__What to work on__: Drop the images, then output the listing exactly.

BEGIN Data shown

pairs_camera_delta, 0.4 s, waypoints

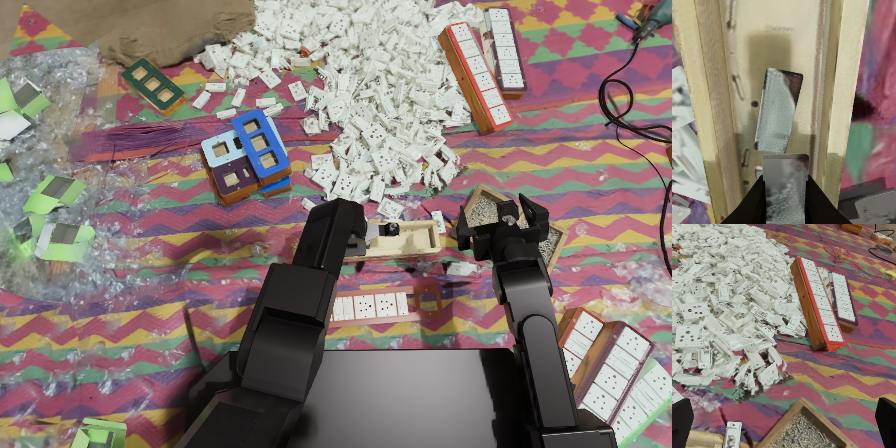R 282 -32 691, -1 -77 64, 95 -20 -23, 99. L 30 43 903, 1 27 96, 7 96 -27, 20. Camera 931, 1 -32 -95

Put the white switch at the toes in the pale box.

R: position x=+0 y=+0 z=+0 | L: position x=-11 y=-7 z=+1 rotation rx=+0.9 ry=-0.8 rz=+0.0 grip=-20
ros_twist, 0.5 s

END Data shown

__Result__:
pairs_camera_delta, 0.4 s, waypoints

R 282 -32 691, -1 -77 64, 95 -20 -23, 99. L 30 43 903, 1 27 96, 7 96 -27, 20. Camera 931, 1 -32 -95

Put the white switch at the toes in the pale box.

R: position x=+0 y=+0 z=+0 | L: position x=-11 y=-7 z=+1 rotation rx=+0.9 ry=-0.8 rz=+0.0 grip=-20
ros_twist, 0.5 s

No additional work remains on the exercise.